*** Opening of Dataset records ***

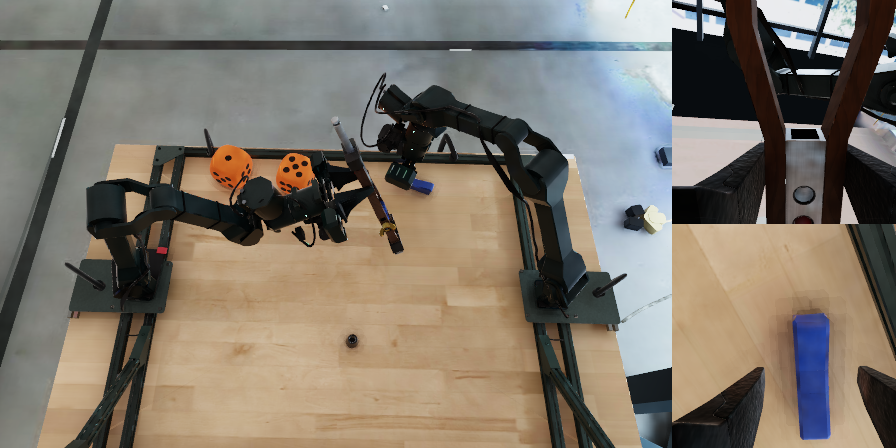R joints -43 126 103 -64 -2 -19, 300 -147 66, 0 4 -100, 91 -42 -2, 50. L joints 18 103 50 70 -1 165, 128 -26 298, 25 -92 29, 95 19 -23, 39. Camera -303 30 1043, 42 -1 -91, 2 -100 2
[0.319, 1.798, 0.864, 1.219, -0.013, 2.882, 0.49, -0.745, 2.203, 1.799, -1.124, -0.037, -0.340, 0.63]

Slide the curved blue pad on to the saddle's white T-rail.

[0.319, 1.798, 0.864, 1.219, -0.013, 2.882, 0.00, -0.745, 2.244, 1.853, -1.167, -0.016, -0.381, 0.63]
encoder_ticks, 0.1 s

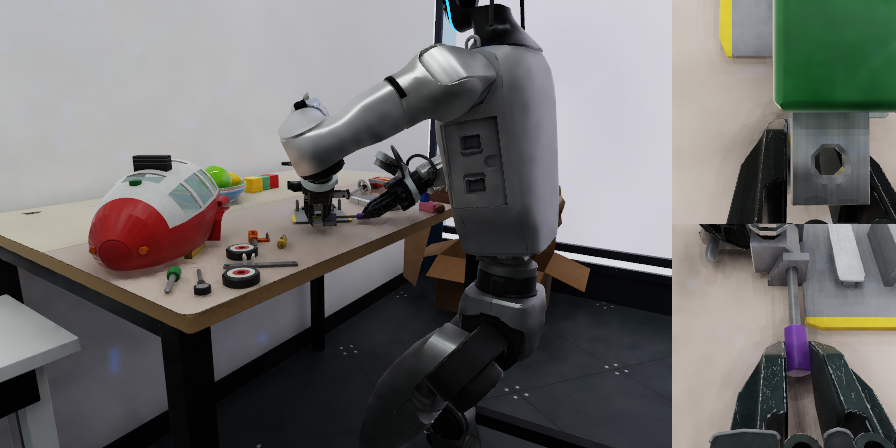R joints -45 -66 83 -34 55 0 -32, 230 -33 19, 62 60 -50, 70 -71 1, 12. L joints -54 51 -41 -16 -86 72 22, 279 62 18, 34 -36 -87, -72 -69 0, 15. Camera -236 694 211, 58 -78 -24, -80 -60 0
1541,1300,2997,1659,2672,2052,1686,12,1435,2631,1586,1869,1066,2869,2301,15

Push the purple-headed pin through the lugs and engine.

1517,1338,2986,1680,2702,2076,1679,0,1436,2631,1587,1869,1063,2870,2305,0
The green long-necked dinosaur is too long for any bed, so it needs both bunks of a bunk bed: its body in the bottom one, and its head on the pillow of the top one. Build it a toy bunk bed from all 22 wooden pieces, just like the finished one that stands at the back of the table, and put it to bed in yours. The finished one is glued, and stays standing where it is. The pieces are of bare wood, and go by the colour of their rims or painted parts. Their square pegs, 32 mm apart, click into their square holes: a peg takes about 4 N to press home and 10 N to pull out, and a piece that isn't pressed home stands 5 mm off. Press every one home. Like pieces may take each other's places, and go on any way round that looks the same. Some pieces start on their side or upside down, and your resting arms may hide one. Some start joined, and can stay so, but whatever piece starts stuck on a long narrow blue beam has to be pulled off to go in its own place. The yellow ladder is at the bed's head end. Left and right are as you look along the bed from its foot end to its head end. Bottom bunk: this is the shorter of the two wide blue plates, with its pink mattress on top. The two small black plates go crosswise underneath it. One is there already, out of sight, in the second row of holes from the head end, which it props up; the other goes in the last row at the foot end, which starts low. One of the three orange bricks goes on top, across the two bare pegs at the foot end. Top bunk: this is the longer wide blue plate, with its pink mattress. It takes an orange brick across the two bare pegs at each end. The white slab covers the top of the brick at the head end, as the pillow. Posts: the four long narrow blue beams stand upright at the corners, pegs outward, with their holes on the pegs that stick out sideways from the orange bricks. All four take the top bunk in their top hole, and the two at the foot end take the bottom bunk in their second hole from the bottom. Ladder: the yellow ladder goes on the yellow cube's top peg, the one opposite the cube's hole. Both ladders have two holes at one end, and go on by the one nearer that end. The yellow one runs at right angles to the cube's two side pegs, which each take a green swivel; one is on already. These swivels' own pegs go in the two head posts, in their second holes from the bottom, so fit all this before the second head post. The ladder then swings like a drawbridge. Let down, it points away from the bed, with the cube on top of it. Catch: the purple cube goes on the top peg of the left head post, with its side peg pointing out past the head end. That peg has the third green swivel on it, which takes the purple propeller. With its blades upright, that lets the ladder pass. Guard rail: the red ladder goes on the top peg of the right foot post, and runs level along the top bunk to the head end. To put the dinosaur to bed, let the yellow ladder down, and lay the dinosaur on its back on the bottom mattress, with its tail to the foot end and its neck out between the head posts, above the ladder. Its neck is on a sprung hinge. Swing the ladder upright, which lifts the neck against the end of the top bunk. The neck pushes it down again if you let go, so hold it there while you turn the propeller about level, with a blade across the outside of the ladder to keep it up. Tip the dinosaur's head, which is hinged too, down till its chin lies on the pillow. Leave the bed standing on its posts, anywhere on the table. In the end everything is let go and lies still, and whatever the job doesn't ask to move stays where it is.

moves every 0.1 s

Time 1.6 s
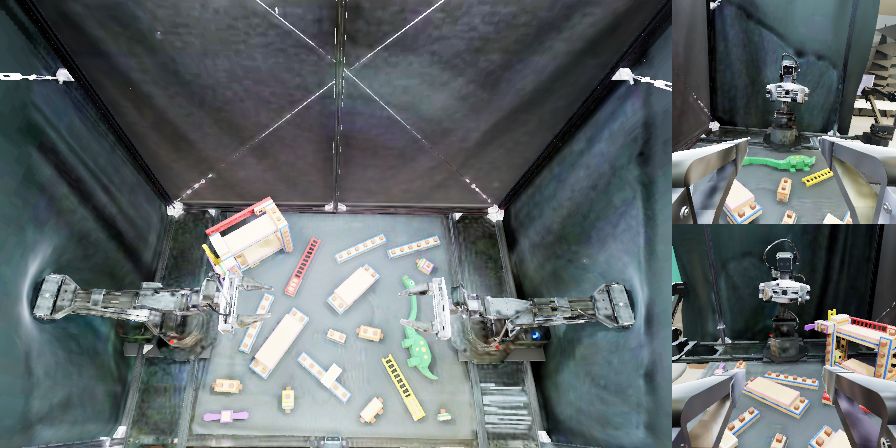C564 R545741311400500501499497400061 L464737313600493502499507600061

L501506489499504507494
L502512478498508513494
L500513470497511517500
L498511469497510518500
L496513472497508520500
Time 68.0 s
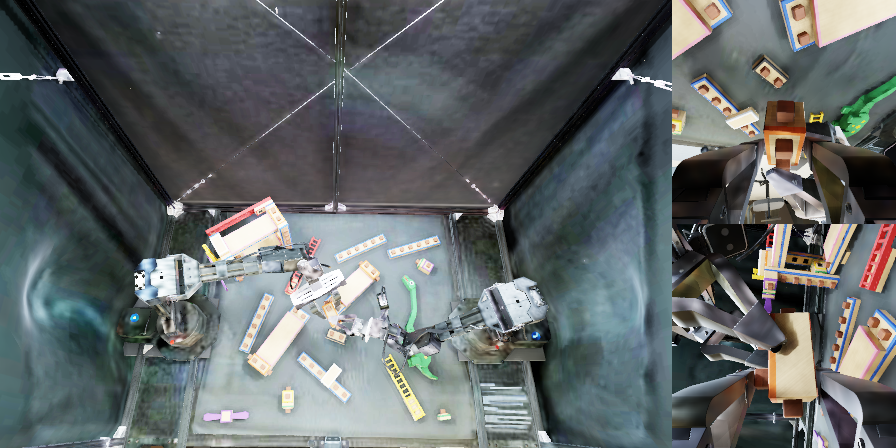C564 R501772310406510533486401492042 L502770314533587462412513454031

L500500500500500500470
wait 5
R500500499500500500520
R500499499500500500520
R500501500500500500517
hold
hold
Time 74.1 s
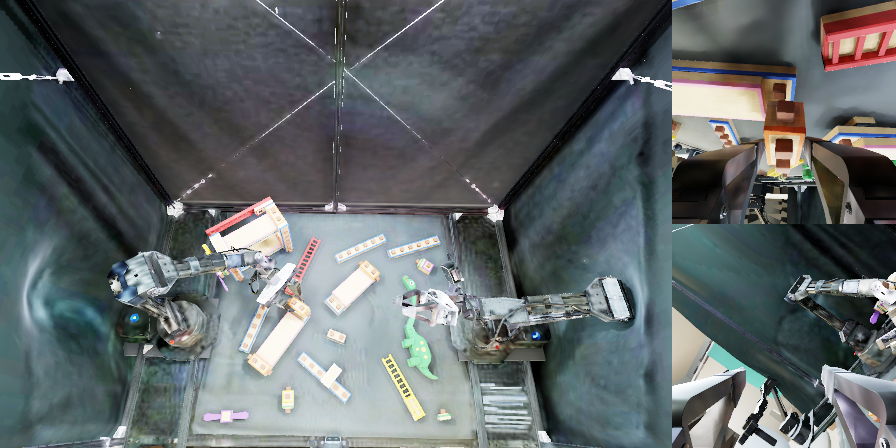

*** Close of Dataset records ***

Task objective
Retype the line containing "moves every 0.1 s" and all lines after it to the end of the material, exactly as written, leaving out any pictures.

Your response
moves every 0.1 s

Time 1.6 s
C564 R545741311400500501499497400061 L464737313600493502499507600061

L501506489499504507494
L502512478498508513494
L500513470497511517500
L498511469497510518500
L496513472497508520500
Time 68.0 s
C564 R501772310406510533486401492042 L502770314533587462412513454031

L500500500500500500470
wait 5
R500500499500500500520
R500499499500500500520
R500501500500500500517
hold
hold
Time 74.1 s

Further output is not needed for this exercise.